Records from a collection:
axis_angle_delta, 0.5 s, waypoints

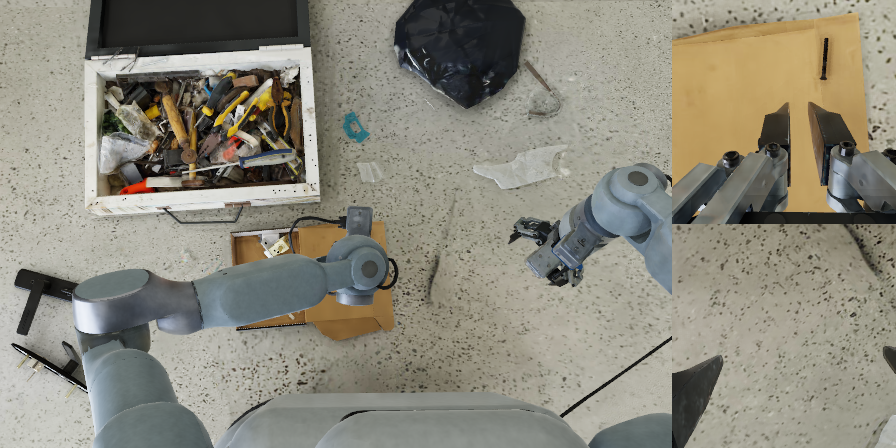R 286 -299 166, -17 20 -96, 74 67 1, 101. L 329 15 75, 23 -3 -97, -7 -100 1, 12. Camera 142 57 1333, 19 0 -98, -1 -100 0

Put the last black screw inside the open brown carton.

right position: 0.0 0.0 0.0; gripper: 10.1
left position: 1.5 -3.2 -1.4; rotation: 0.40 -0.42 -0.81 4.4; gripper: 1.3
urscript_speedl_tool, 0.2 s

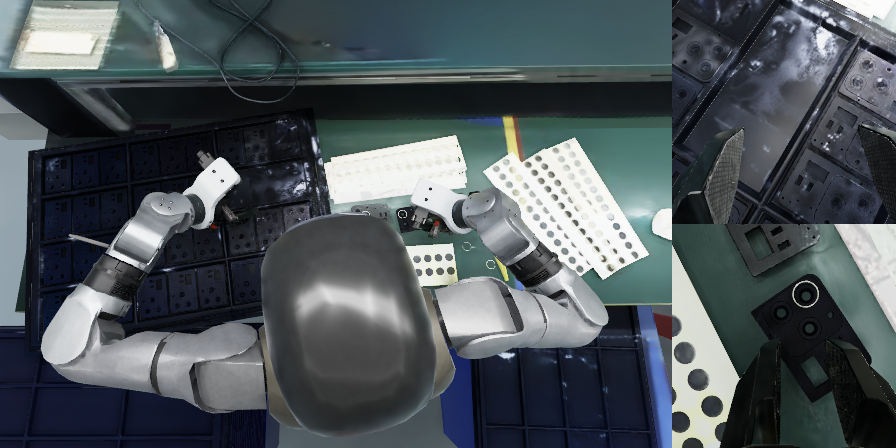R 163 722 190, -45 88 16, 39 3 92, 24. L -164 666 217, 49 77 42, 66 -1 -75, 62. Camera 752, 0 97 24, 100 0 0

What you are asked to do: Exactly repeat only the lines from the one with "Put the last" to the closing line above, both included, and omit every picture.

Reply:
Put the last black screw inside the open brown carton.

right position: 0.0 0.0 0.0; gripper: 10.1
left position: 1.5 -3.2 -1.4; rotation: 0.40 -0.42 -0.81 4.4; gripper: 1.3
urscript_speedl_tool, 0.2 s

R 163 722 190, -45 88 16, 39 3 92, 24. L -164 666 217, 49 77 42, 66 -1 -75, 62. Camera 752, 0 97 24, 100 0 0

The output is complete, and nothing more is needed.